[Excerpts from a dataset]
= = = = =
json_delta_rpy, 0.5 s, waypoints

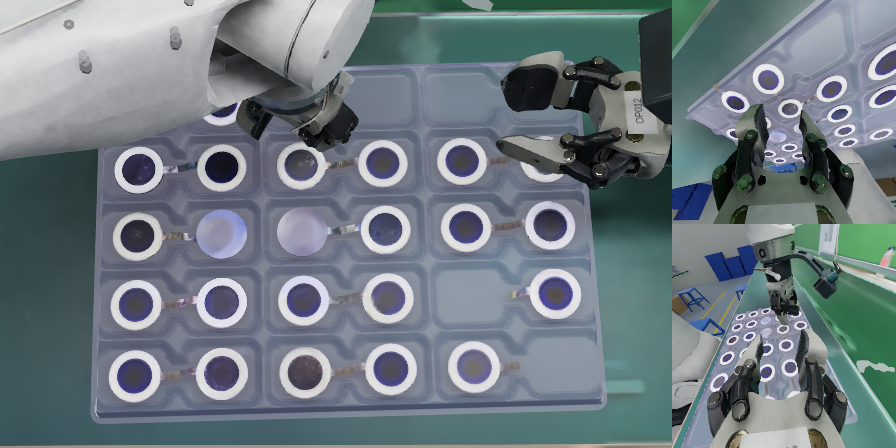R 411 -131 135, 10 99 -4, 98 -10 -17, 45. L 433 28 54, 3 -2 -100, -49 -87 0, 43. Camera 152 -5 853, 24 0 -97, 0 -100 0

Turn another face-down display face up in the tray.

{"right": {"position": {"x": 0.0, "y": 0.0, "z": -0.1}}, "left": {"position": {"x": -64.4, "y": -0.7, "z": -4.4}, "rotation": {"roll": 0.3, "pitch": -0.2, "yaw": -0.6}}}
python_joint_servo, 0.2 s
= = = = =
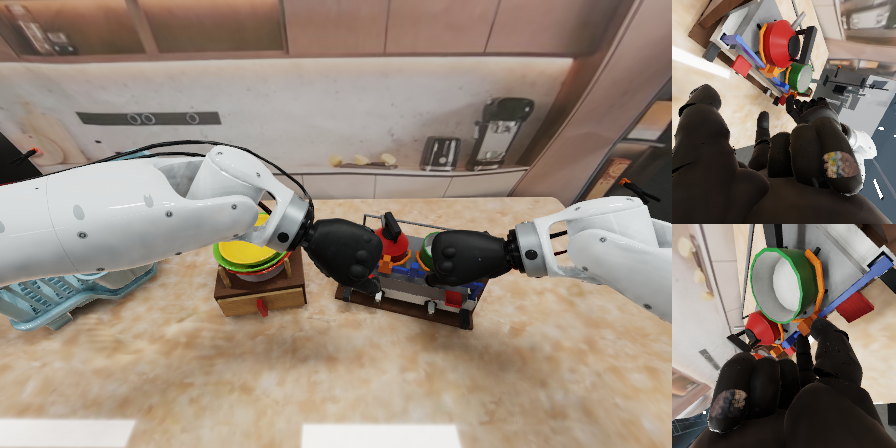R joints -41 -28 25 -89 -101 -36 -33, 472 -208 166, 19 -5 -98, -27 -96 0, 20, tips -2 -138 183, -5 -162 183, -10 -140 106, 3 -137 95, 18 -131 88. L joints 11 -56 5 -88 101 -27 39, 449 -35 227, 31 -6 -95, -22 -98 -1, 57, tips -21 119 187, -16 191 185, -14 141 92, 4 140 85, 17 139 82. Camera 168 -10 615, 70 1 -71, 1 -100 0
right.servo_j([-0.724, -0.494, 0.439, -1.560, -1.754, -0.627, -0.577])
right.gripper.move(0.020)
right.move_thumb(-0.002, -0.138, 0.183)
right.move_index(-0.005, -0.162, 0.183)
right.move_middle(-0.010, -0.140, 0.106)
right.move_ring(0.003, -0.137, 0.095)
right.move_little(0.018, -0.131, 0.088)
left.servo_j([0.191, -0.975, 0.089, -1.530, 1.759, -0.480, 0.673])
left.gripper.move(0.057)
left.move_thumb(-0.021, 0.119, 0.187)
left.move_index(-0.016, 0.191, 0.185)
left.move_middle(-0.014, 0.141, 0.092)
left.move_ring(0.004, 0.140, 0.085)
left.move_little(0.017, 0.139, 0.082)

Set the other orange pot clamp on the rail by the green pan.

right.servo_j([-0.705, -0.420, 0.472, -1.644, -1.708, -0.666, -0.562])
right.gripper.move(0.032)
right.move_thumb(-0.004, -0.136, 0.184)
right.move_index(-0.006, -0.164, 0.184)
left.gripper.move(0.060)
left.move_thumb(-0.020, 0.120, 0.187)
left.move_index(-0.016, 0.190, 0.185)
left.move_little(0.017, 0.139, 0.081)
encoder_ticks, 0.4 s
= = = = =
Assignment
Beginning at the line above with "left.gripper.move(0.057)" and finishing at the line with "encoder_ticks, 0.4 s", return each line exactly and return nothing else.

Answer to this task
left.gripper.move(0.057)
left.move_thumb(-0.021, 0.119, 0.187)
left.move_index(-0.016, 0.191, 0.185)
left.move_middle(-0.014, 0.141, 0.092)
left.move_ring(0.004, 0.140, 0.085)
left.move_little(0.017, 0.139, 0.082)

Set the other orange pot clamp on the rail by the green pan.

right.servo_j([-0.705, -0.420, 0.472, -1.644, -1.708, -0.666, -0.562])
right.gripper.move(0.032)
right.move_thumb(-0.004, -0.136, 0.184)
right.move_index(-0.006, -0.164, 0.184)
left.gripper.move(0.060)
left.move_thumb(-0.020, 0.120, 0.187)
left.move_index(-0.016, 0.190, 0.185)
left.move_little(0.017, 0.139, 0.081)
encoder_ticks, 0.4 s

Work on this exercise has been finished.